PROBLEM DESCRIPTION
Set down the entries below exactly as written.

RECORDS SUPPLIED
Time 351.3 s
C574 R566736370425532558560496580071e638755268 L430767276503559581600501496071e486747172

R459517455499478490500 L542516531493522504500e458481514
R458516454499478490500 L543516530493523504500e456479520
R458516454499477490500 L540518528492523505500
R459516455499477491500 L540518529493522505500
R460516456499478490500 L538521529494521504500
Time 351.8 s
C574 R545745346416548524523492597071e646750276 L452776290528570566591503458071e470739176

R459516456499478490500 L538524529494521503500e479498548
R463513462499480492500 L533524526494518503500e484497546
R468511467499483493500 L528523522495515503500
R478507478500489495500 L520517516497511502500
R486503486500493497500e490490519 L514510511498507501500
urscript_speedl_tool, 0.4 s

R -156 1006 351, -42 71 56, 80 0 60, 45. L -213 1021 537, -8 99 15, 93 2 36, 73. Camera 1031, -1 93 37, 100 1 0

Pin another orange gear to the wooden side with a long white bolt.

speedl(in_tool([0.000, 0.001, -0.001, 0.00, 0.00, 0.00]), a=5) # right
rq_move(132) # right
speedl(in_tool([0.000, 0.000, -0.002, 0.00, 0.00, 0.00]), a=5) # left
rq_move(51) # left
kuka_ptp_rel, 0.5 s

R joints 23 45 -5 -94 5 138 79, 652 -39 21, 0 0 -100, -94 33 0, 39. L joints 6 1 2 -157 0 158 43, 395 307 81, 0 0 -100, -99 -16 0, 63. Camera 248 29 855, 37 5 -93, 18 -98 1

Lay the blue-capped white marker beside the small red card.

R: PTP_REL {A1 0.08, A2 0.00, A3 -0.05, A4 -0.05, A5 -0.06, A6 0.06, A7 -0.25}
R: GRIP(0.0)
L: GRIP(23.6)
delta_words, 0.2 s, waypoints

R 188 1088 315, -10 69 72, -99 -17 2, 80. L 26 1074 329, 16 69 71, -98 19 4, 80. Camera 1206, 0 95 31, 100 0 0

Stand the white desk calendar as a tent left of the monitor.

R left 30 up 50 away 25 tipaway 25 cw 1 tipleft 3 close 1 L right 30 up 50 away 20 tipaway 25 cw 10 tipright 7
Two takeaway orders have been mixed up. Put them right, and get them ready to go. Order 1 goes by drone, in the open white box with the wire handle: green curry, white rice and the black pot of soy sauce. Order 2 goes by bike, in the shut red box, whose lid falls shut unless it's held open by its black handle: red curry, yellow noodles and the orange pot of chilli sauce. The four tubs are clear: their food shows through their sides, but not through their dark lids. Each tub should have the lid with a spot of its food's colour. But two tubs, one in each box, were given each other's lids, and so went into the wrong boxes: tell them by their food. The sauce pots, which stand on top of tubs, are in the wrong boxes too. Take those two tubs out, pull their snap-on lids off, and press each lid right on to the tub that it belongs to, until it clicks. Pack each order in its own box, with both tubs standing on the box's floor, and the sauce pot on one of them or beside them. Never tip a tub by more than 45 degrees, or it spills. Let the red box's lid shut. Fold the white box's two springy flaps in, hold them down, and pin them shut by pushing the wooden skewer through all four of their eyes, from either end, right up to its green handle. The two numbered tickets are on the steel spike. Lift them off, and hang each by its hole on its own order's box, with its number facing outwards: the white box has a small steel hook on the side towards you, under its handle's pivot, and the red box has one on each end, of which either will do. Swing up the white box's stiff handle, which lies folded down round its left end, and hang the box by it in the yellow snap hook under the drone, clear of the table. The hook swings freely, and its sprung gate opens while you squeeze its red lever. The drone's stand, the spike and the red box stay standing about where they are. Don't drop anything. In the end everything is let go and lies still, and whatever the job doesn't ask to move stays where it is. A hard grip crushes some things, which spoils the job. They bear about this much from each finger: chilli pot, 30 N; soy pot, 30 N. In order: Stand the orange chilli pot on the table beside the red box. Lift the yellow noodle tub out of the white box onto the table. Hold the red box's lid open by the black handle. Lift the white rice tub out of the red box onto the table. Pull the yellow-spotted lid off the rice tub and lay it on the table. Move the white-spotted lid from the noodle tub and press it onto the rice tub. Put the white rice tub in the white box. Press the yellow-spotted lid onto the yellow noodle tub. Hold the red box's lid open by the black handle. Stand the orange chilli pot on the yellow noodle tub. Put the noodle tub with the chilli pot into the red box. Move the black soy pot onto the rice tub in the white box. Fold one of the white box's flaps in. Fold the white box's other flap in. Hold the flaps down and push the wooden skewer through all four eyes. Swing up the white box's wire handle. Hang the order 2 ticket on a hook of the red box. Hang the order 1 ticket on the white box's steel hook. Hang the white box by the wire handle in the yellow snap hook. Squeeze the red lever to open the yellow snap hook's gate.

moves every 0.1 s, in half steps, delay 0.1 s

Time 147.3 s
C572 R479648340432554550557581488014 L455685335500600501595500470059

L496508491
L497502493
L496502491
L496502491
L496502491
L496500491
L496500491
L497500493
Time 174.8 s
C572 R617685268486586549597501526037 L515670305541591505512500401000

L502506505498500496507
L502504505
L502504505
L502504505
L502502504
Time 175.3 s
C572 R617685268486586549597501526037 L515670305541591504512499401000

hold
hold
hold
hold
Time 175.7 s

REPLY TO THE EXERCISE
Time 351.3 s
C574 R566736370425532558560496580071e638755268 L430767276503559581600501496071e486747172

R459517455499478490500 L542516531493522504500e458481514
R458516454499478490500 L543516530493523504500e456479520
R458516454499477490500 L540518528492523505500
R459516455499477491500 L540518529493522505500
R460516456499478490500 L538521529494521504500
Time 351.8 s
C574 R545745346416548524523492597071e646750276 L452776290528570566591503458071e470739176

R459516456499478490500 L538524529494521503500e479498548
R463513462499480492500 L533524526494518503500e484497546
R468511467499483493500 L528523522495515503500
R478507478500489495500 L520517516497511502500
R486503486500493497500e490490519 L514510511498507501500
urscript_speedl_tool, 0.4 s

R -156 1006 351, -42 71 56, 80 0 60, 45. L -213 1021 537, -8 99 15, 93 2 36, 73. Camera 1031, -1 93 37, 100 1 0

Pin another orange gear to the wooden side with a long white bolt.

speedl(in_tool([0.000, 0.001, -0.001, 0.00, 0.00, 0.00]), a=5) # right
rq_move(132) # right
speedl(in_tool([0.000, 0.000, -0.002, 0.00, 0.00, 0.00]), a=5) # left
rq_move(51) # left
kuka_ptp_rel, 0.5 s

R joints 23 45 -5 -94 5 138 79, 652 -39 21, 0 0 -100, -94 33 0, 39. L joints 6 1 2 -157 0 158 43, 395 307 81, 0 0 -100, -99 -16 0, 63. Camera 248 29 855, 37 5 -93, 18 -98 1

Lay the blue-capped white marker beside the small red card.

R: PTP_REL {A1 0.08, A2 0.00, A3 -0.05, A4 -0.05, A5 -0.06, A6 0.06, A7 -0.25}
R: GRIP(0.0)
L: GRIP(23.6)
delta_words, 0.2 s, waypoints

R 188 1088 315, -10 69 72, -99 -17 2, 80. L 26 1074 329, 16 69 71, -98 19 4, 80. Camera 1206, 0 95 31, 100 0 0

Stand the white desk calendar as a tent left of the monitor.

R left 30 up 50 away 25 tipaway 25 cw 1 tipleft 3 close 1 L right 30 up 50 away 20 tipaway 25 cw 10 tipright 7
Two takeaway orders have been mixed up. Put them right, and get them ready to go. Order 1 goes by drone, in the open white box with the wire handle: green curry, white rice and the black pot of soy sauce. Order 2 goes by bike, in the shut red box, whose lid falls shut unless it's held open by its black handle: red curry, yellow noodles and the orange pot of chilli sauce. The four tubs are clear: their food shows through their sides, but not through their dark lids. Each tub should have the lid with a spot of its food's colour. But two tubs, one in each box, were given each other's lids, and so went into the wrong boxes: tell them by their food. The sauce pots, which stand on top of tubs, are in the wrong boxes too. Take those two tubs out, pull their snap-on lids off, and press each lid right on to the tub that it belongs to, until it clicks. Pack each order in its own box, with both tubs standing on the box's floor, and the sauce pot on one of them or beside them. Never tip a tub by more than 45 degrees, or it spills. Let the red box's lid shut. Fold the white box's two springy flaps in, hold them down, and pin them shut by pushing the wooden skewer through all four of their eyes, from either end, right up to its green handle. The two numbered tickets are on the steel spike. Lift them off, and hang each by its hole on its own order's box, with its number facing outwards: the white box has a small steel hook on the side towards you, under its handle's pivot, and the red box has one on each end, of which either will do. Swing up the white box's stiff handle, which lies folded down round its left end, and hang the box by it in the yellow snap hook under the drone, clear of the table. The hook swings freely, and its sprung gate opens while you squeeze its red lever. The drone's stand, the spike and the red box stay standing about where they are. Don't drop anything. In the end everything is let go and lies still, and whatever the job doesn't ask to move stays where it is. A hard grip crushes some things, which spoils the job. They bear about this much from each finger: chilli pot, 30 N; soy pot, 30 N. In order: Stand the orange chilli pot on the table beside the red box. Lift the yellow noodle tub out of the white box onto the table. Hold the red box's lid open by the black handle. Lift the white rice tub out of the red box onto the table. Pull the yellow-spotted lid off the rice tub and lay it on the table. Move the white-spotted lid from the noodle tub and press it onto the rice tub. Put the white rice tub in the white box. Press the yellow-spotted lid onto the yellow noodle tub. Hold the red box's lid open by the black handle. Stand the orange chilli pot on the yellow noodle tub. Put the noodle tub with the chilli pot into the red box. Move the black soy pot onto the rice tub in the white box. Fold one of the white box's flaps in. Fold the white box's other flap in. Hold the flaps down and push the wooden skewer through all four eyes. Swing up the white box's wire handle. Hang the order 2 ticket on a hook of the red box. Hang the order 1 ticket on the white box's steel hook. Hang the white box by the wire handle in the yellow snap hook. Squeeze the red lever to open the yellow snap hook's gate.

moves every 0.1 s, in half steps, delay 0.1 s

Time 147.3 s
C572 R479648340432554550557581488014 L455685335500600501595500470059

L496508491
L497502493
L496502491
L496502491
L496502491
L496500491
L496500491
L497500493
Time 174.8 s
C572 R617685268486586549597501526037 L515670305541591505512500401000

L502506505498500496507
L502504505
L502504505
L502504505
L502502504
Time 175.3 s
C572 R617685268486586549597501526037 L515670305541591504512499401000

hold
hold
hold
hold
Time 175.7 s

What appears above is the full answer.